– Она умирает, – шепнул эльф дрогнувшим голосом и дернулся, как от удара хлыста. – Она… она… умирает.

Если она умрет, сияние померкнет! Тот, кто познал сияние, не выдержит жизни во тьме. Погасшие эльфы, мужчины, потерявшие свою пару, от горя сходят с ума. Они более не чувствуют вкуса радости, их души каменеют и отмирают, словно ткани, пораженные гангреной.

– Надо ее спасти. Надо спасти.

И ее, и себя.

Дрожащими руками Илриан обломал древко стрелы и как мог осторожно вытащил железный наконечник из поврежденной, развороченной плоти. Далее он стянул через голову свою тунику и зажал тканью рану, но его избранница продолжала бледнеть. Ее пульс слабел. Между сомкнутыми губами собиралась полоска красной влаги. Это кровь поднималась по горлу, предвещая скорый конец.

Счет шел на минуты, на секунды…

Засиять и сразу погаснуть – несправедливо, нечестно, жестоко! Он не мог ее потерять! Не мог! Не успел вкусить счастья, а на языке уже горечь тлена.

Ох, если бы Илриан был целителем, но нет. Его магия боевая, а не лечебная. Он не сможет заживить смертельную рану, как и не успеет донеси свою избранницу до эльфийских знахарей.

А значит, остается одно.

Чтобы спасти свою пару и спастись самому, Илриан решился на отчаянный шаг.

Редкий безумец отважился бы на подобное безрассудство, но у него не было выбора.

И он рискнул.

Илриан надеялся, что поблизости нет людей, которые могут его услышать, ведь к своему дару эльфы – что боевые маги, что бытовые, что целители – взывали с помощью песни.

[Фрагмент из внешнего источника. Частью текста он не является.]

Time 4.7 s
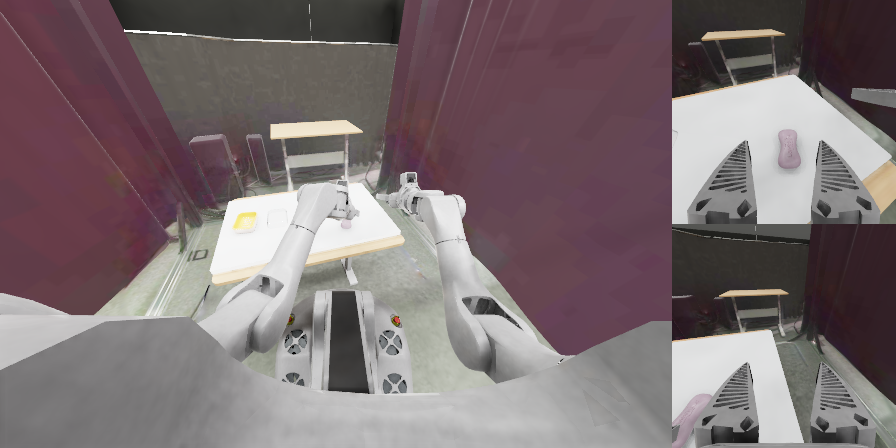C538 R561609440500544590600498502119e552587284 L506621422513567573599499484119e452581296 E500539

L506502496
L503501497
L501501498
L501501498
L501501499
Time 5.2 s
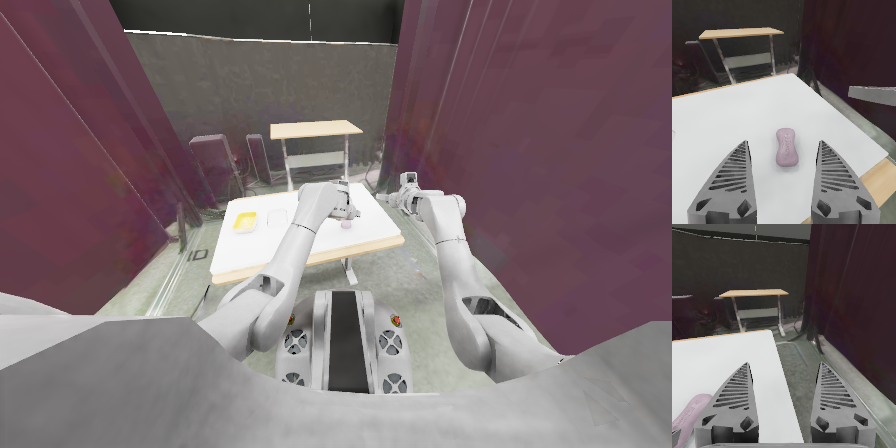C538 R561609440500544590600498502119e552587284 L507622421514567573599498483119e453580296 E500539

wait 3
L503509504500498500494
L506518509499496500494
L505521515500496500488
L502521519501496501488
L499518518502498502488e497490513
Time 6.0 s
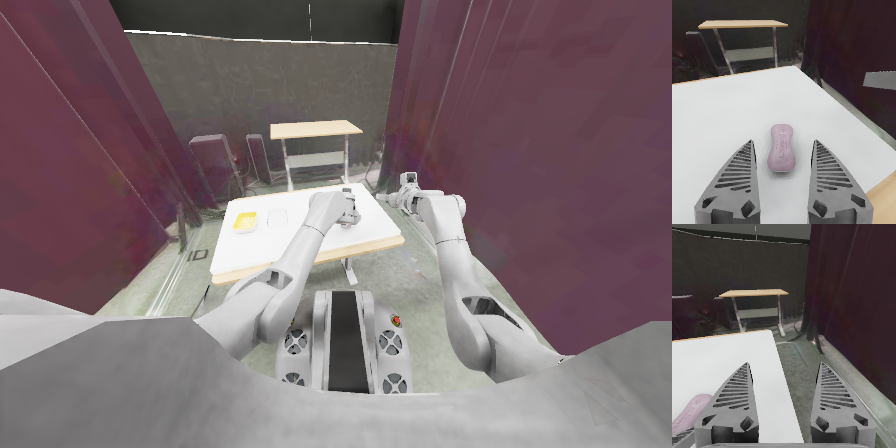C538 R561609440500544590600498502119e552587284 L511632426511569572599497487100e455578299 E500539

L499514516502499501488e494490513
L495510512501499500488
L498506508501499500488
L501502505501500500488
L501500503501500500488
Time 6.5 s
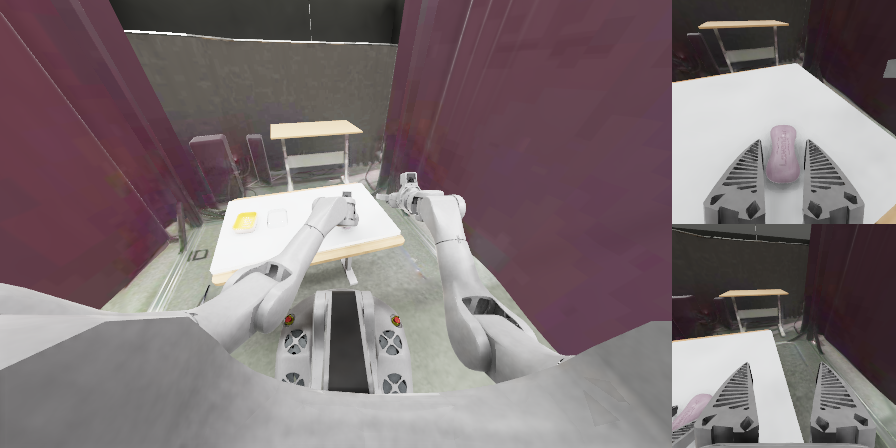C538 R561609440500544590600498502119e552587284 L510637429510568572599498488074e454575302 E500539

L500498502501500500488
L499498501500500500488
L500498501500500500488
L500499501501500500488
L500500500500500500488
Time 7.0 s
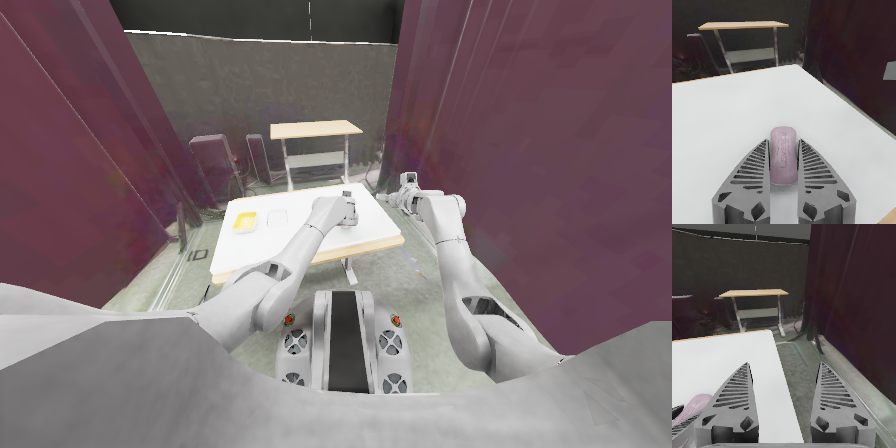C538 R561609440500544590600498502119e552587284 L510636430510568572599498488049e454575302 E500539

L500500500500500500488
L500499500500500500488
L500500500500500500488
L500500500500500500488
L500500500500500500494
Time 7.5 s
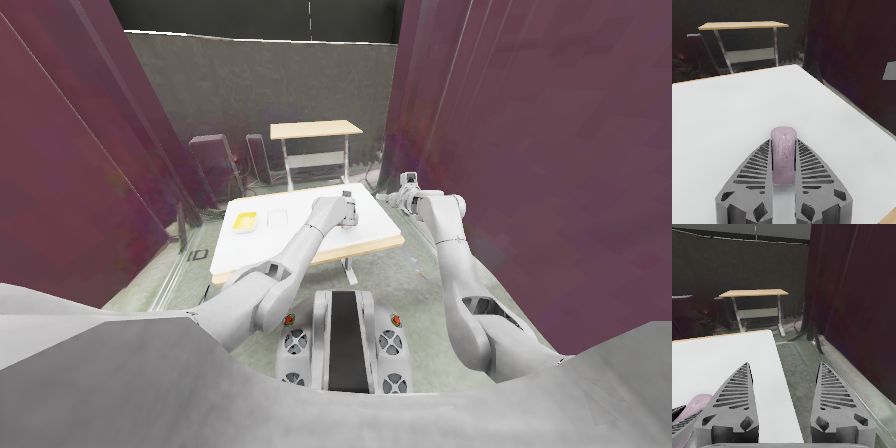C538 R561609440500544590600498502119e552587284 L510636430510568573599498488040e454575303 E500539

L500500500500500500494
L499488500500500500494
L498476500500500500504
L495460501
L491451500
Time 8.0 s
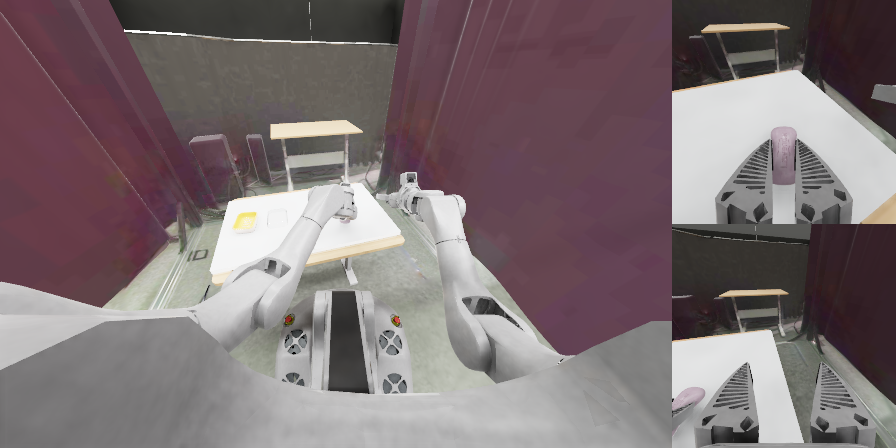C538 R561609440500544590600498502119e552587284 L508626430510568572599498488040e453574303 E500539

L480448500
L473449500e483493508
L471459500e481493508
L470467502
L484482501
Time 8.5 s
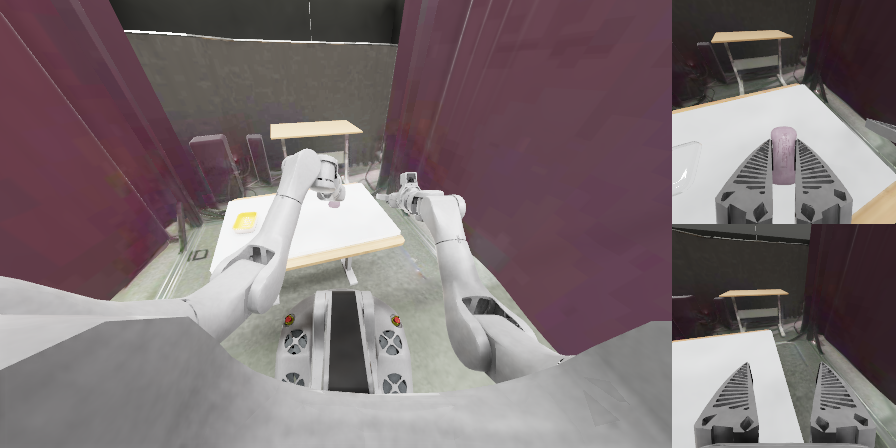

Когда кто-то из его народа начинал петь, все вокруг замирали, завороженные сильным, выразительным голосом. Девицы теряли головы от любви к его обладателю. Вражеские воины опускали мечи и луки, не в силах противиться желанию дослушать волшебную песнь до конца. Тут-то коварные дети леса и косили зазевавшихся человечков. Так что голоса эльфов были грозным оружием, совсем как у далеких морских сирен, обитающих в южных водах у мыса Вековой Скорби.

Левую ладонь Илриан упер в землю, обагренную кровью, правую – положил себе на грудь, ловя частые, беспокойные толчки сердца. После сосредоточился и запел, открывая источник магии, что пульсировал внутри него огненным сгустком.

Звуки мягкого баритона, богатого на оттенки, растеклись по воздуху сладким медом. С каждой секундой голос эльфа креп, набирал глубину и мощь. Сила, порожденная им, гудела, закручиваясь над поляной искрящим вихрем, от нее с деревьев срывало листья, а волоски на коже вставали дыбом.

Илриан чувствовал, как дрожат от напряжения голосовые связки, как болезненно горят легкие, как от распирающей магии растет жар в груди, становясь практически нестерпимым. Готовый вот-вот охрипнуть, он тянул свою колдовскую песню и не сводил глаз с девушки на земле, понимая, что ее время почти на исходе.

Наконец сущность, к которой он взывал, откликнулась.

Со стороны дубов на поляну, поглощая солнечный свет, наползала густая тень. Золото на стволах деревьев таяло, сочная зелень травы темнела. Еще секунду назад на небе не было ни облачка, но вот в мгновение ока ясную синеву поглотили рыхлые свинцовые тучи. За три взмаха ресниц яркий, погожий день сменился вечерними сумерками.

По коже побежали иголки холода.

– Кто ты и зачем пробудил нас?

Из набрякшей черноты над головой Илриана раздался голос, похожий на раскат грома. На небольшом расстоянии друг от друга сверкнули две короткие симметричные молнии, словно из грозового сумрака на эльфа взглянули сердитые глаза. И под взглядом этих сердитых глаз он попятился, не сумев сдержать внутренней дрожи.